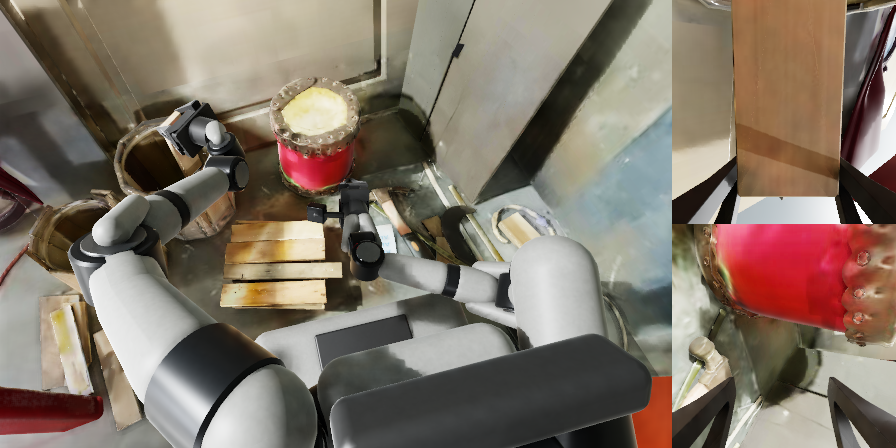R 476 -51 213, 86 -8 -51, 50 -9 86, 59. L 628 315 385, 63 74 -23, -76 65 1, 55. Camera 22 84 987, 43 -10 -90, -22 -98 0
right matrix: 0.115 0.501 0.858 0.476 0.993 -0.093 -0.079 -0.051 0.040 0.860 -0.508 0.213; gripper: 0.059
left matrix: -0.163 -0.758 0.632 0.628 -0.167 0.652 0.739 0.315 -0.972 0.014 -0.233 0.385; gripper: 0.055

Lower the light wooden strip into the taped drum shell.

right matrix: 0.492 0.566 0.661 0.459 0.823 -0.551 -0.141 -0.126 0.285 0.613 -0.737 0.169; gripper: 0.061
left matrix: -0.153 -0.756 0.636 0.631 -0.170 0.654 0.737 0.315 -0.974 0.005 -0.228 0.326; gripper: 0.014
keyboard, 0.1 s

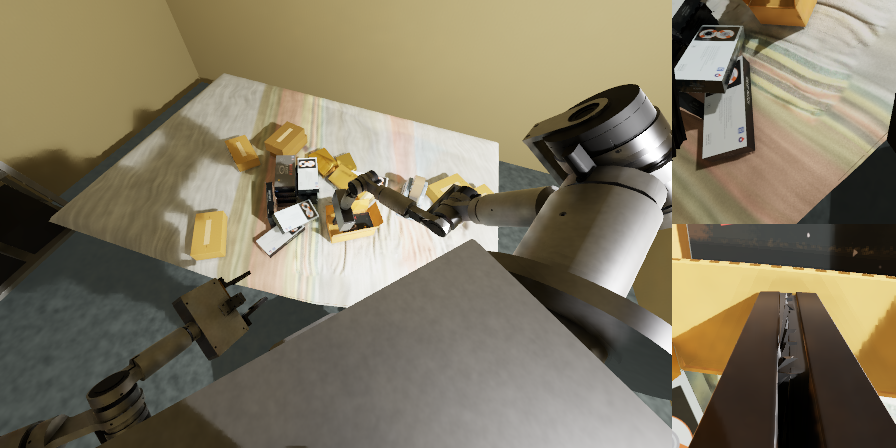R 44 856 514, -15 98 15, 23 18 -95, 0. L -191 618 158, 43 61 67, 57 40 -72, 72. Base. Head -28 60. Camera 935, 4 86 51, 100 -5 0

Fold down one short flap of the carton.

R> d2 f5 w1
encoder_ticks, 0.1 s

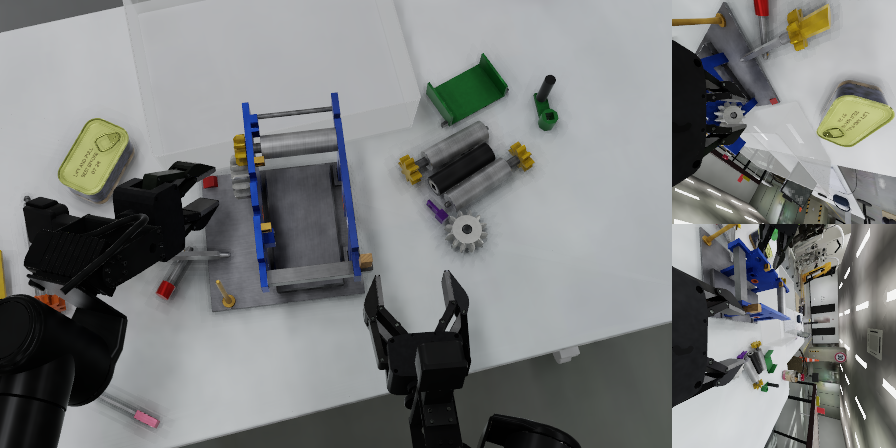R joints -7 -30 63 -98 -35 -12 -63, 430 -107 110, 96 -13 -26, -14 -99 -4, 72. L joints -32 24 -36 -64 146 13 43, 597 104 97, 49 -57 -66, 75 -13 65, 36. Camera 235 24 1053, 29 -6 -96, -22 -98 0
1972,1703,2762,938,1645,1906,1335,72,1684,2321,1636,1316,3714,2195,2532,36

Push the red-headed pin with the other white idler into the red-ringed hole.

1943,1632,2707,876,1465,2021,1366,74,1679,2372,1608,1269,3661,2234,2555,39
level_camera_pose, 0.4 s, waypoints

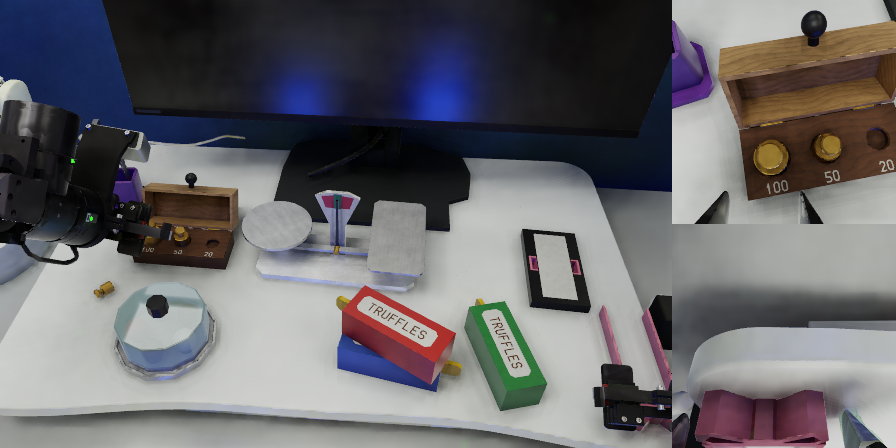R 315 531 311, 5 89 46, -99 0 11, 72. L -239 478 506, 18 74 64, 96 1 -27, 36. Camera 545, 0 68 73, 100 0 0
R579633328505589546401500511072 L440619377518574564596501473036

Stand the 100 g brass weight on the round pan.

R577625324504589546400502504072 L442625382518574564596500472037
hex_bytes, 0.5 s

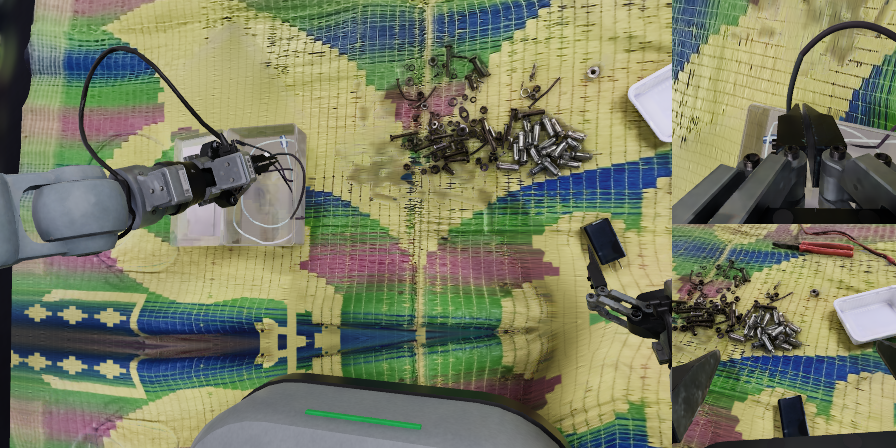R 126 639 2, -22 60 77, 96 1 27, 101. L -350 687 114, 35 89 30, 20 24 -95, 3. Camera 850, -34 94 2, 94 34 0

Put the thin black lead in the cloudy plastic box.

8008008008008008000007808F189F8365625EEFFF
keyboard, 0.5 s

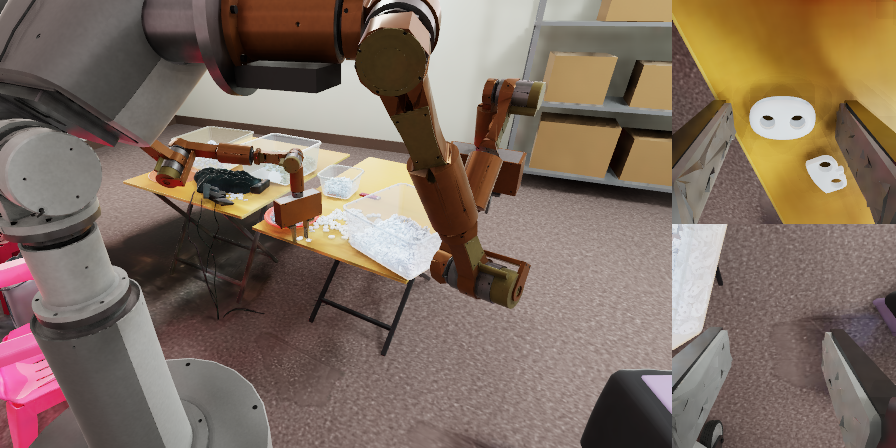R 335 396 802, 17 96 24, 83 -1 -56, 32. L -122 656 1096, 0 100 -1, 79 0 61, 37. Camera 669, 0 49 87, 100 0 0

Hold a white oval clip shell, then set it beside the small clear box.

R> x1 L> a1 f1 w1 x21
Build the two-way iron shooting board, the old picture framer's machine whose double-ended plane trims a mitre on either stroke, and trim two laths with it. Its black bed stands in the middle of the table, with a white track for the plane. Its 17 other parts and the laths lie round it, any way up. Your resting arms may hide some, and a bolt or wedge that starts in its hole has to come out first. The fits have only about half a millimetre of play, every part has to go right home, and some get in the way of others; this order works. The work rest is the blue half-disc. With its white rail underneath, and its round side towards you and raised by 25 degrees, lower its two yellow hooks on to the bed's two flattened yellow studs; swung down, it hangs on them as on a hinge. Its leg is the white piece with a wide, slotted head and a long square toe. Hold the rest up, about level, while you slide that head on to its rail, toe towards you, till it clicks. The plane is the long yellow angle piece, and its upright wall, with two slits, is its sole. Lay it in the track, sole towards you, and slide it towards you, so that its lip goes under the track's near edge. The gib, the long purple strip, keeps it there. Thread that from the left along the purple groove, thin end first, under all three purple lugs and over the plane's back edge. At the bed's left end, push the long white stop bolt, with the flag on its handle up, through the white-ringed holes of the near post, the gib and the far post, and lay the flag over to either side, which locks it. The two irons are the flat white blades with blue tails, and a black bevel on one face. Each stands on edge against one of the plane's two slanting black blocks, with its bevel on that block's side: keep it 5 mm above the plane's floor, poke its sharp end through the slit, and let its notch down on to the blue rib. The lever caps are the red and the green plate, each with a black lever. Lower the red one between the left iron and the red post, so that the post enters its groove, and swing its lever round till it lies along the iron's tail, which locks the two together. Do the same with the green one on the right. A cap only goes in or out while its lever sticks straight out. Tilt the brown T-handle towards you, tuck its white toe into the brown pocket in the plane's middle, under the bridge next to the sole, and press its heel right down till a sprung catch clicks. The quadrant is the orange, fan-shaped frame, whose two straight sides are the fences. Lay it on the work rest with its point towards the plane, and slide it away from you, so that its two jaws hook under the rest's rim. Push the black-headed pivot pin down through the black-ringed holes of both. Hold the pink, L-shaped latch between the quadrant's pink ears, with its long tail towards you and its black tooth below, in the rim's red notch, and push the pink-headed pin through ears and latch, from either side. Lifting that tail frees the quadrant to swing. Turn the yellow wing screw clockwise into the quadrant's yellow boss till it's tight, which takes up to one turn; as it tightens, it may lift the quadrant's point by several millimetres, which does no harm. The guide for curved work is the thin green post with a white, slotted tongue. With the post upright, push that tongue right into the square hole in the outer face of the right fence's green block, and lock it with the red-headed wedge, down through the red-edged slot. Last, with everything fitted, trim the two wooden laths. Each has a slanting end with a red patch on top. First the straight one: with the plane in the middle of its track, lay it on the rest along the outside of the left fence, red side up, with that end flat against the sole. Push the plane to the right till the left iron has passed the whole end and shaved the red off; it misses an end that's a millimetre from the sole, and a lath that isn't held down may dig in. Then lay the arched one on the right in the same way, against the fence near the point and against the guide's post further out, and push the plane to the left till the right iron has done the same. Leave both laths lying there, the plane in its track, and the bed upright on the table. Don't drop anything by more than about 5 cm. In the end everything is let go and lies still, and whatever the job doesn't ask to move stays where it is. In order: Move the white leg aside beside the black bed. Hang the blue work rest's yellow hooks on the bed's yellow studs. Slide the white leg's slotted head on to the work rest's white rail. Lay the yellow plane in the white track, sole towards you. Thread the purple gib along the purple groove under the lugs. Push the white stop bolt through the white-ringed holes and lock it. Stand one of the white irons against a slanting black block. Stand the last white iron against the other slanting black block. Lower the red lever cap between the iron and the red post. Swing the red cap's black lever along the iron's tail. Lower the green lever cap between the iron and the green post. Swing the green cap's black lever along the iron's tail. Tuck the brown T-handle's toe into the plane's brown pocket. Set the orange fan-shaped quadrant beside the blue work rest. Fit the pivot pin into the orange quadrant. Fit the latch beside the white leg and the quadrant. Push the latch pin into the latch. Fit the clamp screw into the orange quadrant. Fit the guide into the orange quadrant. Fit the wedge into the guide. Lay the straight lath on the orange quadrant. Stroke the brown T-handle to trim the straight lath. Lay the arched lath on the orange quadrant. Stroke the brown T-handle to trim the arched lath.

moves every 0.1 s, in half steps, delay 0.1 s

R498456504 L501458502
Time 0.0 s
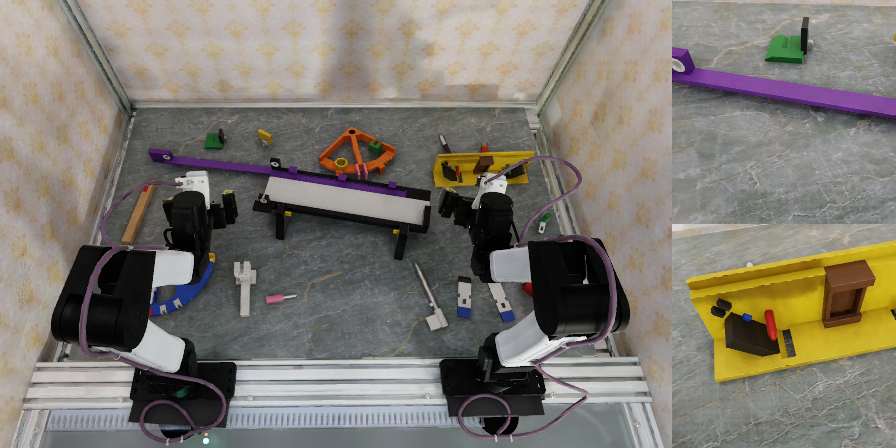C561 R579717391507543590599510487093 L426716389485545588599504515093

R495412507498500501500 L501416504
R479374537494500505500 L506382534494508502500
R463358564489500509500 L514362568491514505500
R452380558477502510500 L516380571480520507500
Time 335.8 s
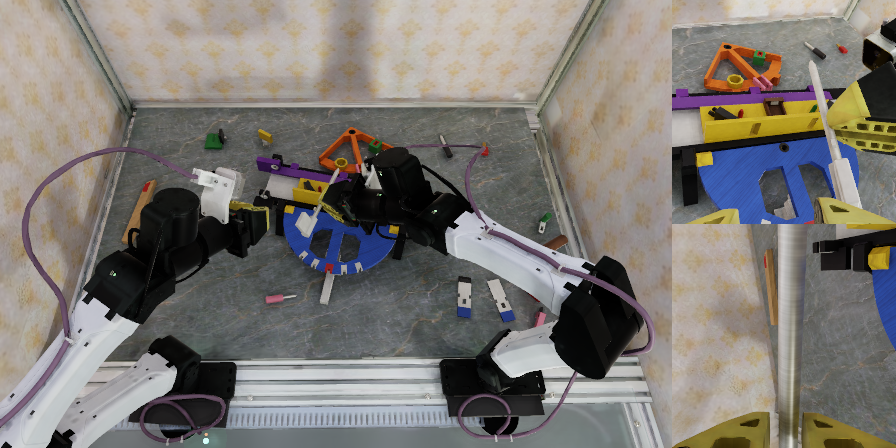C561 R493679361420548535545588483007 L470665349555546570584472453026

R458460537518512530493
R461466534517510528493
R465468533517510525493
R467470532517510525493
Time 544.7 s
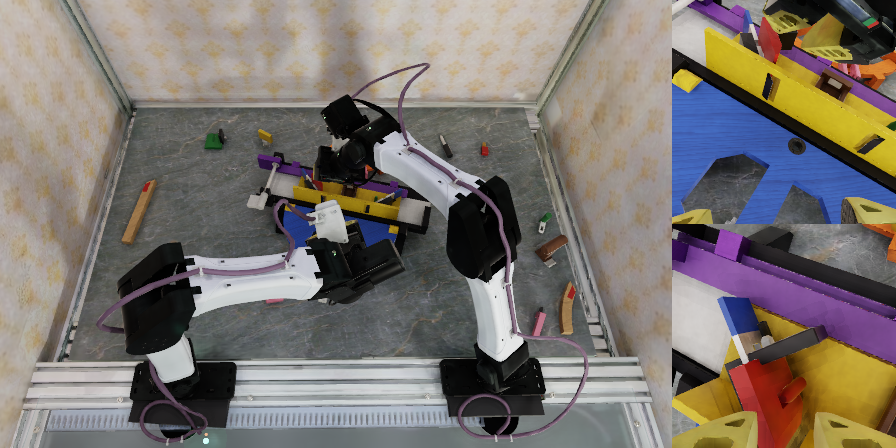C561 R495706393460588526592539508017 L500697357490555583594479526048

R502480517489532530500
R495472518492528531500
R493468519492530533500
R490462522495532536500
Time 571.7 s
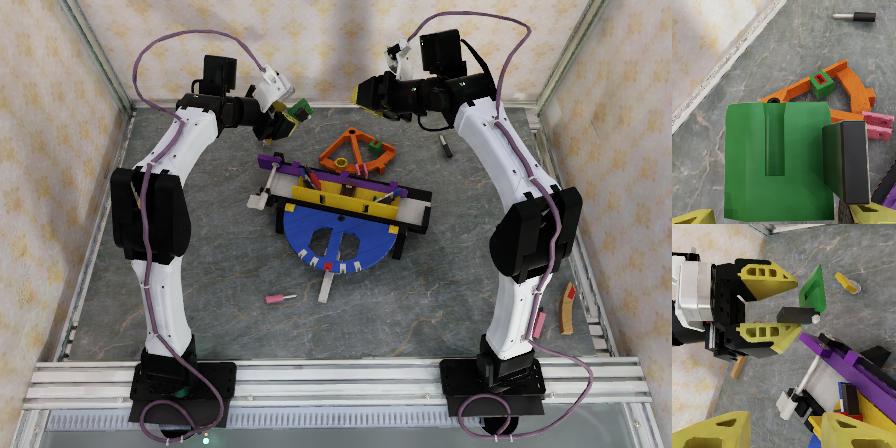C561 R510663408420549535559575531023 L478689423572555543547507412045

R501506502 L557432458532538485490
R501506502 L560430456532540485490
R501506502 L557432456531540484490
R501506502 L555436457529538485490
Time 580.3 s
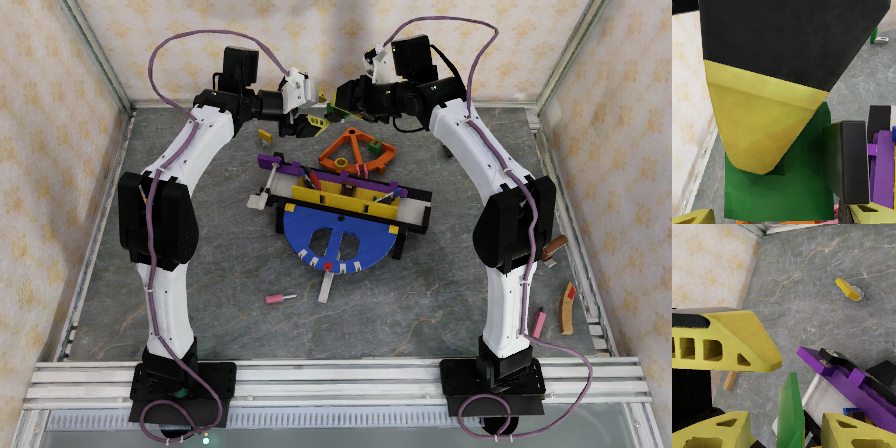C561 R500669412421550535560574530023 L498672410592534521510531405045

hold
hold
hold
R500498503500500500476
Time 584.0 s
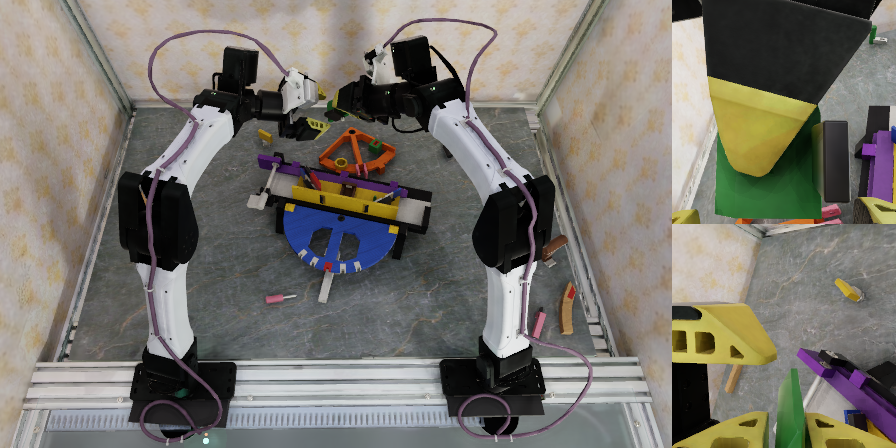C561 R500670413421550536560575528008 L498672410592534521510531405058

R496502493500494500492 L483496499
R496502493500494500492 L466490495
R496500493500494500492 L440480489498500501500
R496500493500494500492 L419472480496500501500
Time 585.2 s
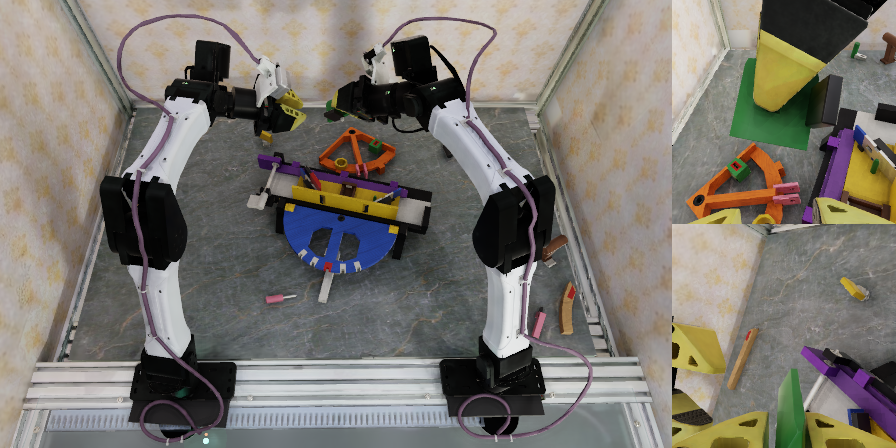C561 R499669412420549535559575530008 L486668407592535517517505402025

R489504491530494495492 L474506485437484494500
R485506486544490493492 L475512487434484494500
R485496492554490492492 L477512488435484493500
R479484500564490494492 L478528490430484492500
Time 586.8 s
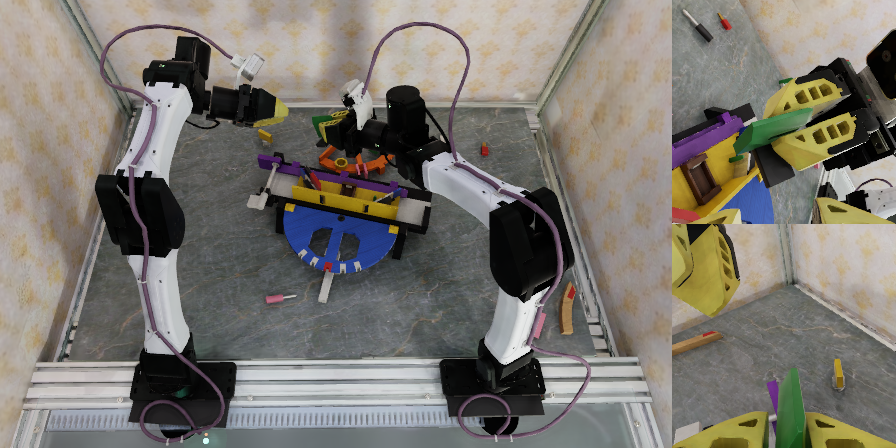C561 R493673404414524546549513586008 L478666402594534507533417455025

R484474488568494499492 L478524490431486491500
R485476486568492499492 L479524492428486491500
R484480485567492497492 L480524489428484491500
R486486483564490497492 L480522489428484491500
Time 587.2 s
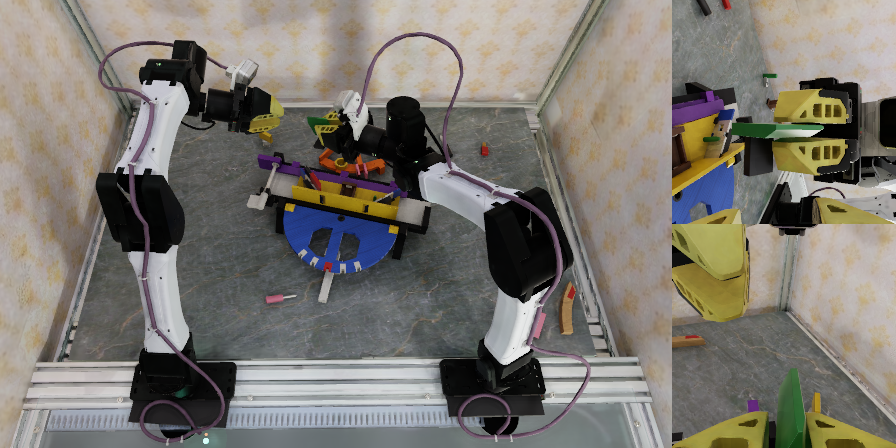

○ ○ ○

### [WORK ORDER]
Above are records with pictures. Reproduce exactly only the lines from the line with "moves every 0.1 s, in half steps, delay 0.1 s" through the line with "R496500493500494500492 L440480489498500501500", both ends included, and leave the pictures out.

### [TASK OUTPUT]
moves every 0.1 s, in half steps, delay 0.1 s

R498456504 L501458502
Time 0.0 s
C561 R579717391507543590599510487093 L426716389485545588599504515093

R495412507498500501500 L501416504
R479374537494500505500 L506382534494508502500
R463358564489500509500 L514362568491514505500
R452380558477502510500 L516380571480520507500
Time 335.8 s
C561 R493679361420548535545588483007 L470665349555546570584472453026

R458460537518512530493
R461466534517510528493
R465468533517510525493
R467470532517510525493
Time 544.7 s
C561 R495706393460588526592539508017 L500697357490555583594479526048

R502480517489532530500
R495472518492528531500
R493468519492530533500
R490462522495532536500
Time 571.7 s
C561 R510663408420549535559575531023 L478689423572555543547507412045

R501506502 L557432458532538485490
R501506502 L560430456532540485490
R501506502 L557432456531540484490
R501506502 L555436457529538485490
Time 580.3 s
C561 R500669412421550535560574530023 L498672410592534521510531405045

hold
hold
hold
R500498503500500500476
Time 584.0 s
C561 R500670413421550536560575528008 L498672410592534521510531405058

R496502493500494500492 L483496499
R496502493500494500492 L466490495
R496500493500494500492 L440480489498500501500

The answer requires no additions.